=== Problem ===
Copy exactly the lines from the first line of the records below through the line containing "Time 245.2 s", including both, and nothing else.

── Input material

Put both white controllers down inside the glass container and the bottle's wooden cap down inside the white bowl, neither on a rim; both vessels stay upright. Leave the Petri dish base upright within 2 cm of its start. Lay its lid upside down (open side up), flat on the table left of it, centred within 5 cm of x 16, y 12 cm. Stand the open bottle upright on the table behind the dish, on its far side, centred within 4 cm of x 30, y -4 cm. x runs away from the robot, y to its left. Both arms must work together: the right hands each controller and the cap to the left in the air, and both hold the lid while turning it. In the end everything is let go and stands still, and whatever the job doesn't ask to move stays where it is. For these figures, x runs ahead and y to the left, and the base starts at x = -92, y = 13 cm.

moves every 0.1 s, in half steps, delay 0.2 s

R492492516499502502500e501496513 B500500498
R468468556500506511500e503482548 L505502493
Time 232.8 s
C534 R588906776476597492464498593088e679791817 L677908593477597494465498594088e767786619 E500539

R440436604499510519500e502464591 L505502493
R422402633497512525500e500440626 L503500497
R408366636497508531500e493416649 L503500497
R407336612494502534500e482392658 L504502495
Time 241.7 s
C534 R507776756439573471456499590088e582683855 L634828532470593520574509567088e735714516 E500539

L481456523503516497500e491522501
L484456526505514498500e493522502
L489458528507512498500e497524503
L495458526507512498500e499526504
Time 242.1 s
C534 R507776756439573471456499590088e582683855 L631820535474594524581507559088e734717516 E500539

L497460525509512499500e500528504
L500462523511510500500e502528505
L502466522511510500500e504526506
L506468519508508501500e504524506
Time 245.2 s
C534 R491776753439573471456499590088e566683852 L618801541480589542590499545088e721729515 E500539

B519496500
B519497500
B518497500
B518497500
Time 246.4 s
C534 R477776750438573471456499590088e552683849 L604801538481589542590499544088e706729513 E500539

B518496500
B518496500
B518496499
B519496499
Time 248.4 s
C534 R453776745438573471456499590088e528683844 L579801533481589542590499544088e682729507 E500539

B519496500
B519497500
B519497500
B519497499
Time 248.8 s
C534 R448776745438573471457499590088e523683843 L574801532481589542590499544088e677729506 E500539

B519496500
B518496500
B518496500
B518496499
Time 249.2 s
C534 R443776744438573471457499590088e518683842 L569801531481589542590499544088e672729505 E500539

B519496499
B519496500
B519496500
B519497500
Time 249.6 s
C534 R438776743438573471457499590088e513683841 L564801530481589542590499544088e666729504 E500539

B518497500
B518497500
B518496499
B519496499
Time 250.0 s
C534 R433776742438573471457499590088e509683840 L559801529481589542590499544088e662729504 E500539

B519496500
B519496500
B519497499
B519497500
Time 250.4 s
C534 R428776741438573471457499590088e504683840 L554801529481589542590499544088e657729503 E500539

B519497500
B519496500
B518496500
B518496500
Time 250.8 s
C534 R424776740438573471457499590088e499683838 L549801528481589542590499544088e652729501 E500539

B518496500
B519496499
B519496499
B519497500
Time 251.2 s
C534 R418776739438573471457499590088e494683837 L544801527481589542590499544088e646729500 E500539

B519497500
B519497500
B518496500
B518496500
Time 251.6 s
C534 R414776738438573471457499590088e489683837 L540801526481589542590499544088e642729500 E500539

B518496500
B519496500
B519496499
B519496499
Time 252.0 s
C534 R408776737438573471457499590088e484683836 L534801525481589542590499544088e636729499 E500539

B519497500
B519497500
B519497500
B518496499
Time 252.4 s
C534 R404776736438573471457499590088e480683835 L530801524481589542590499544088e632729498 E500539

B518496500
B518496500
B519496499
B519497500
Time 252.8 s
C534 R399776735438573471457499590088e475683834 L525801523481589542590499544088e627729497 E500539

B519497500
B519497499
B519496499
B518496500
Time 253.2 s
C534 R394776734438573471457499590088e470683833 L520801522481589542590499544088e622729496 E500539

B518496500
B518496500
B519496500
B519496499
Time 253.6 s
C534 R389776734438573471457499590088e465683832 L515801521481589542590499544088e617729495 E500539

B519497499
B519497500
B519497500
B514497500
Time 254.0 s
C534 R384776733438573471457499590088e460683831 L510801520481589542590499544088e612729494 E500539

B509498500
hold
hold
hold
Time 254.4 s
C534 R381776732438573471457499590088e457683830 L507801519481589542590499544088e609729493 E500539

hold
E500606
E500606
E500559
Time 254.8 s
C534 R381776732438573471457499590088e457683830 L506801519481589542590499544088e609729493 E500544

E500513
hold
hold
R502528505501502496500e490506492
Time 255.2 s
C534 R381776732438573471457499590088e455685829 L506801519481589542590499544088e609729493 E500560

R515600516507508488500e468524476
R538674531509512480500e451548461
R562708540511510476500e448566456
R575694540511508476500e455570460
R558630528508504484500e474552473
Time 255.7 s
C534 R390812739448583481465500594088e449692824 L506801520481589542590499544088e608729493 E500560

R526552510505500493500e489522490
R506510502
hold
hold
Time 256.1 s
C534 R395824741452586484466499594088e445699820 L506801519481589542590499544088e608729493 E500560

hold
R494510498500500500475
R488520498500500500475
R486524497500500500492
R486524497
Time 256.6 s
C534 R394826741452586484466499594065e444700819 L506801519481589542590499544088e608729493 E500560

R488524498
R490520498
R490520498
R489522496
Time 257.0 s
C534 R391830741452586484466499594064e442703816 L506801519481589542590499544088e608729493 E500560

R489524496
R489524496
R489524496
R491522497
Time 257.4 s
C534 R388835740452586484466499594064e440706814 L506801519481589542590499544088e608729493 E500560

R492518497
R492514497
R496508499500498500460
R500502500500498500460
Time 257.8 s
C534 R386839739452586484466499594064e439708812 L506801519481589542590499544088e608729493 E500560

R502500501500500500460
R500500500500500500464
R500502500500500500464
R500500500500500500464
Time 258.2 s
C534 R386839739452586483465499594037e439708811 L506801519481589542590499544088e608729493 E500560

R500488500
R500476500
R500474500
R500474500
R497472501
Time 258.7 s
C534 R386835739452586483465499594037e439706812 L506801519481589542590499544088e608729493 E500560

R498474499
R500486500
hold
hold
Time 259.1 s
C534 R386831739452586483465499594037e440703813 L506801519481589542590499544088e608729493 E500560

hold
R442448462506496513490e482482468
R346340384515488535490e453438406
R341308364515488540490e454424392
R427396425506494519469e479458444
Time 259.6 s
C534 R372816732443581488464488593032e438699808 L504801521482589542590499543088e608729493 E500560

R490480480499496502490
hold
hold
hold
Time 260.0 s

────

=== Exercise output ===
Put both white controllers down inside the glass container and the bottle's wooden cap down inside the white bowl, neither on a rim; both vessels stay upright. Leave the Petri dish base upright within 2 cm of its start. Lay its lid upside down (open side up), flat on the table left of it, centred within 5 cm of x 16, y 12 cm. Stand the open bottle upright on the table behind the dish, on its far side, centred within 4 cm of x 30, y -4 cm. x runs away from the robot, y to its left. Both arms must work together: the right hands each controller and the cap to the left in the air, and both hold the lid while turning it. In the end everything is let go and stands still, and whatever the job doesn't ask to move stays where it is. For these figures, x runs ahead and y to the left, and the base starts at x = -92, y = 13 cm.

moves every 0.1 s, in half steps, delay 0.2 s

R492492516499502502500e501496513 B500500498
R468468556500506511500e503482548 L505502493
Time 232.8 s
C534 R588906776476597492464498593088e679791817 L677908593477597494465498594088e767786619 E500539

R440436604499510519500e502464591 L505502493
R422402633497512525500e500440626 L503500497
R408366636497508531500e493416649 L503500497
R407336612494502534500e482392658 L504502495
Time 241.7 s
C534 R507776756439573471456499590088e582683855 L634828532470593520574509567088e735714516 E500539

L481456523503516497500e491522501
L484456526505514498500e493522502
L489458528507512498500e497524503
L495458526507512498500e499526504
Time 242.1 s
C534 R507776756439573471456499590088e582683855 L631820535474594524581507559088e734717516 E500539

L497460525509512499500e500528504
L500462523511510500500e502528505
L502466522511510500500e504526506
L506468519508508501500e504524506
Time 245.2 s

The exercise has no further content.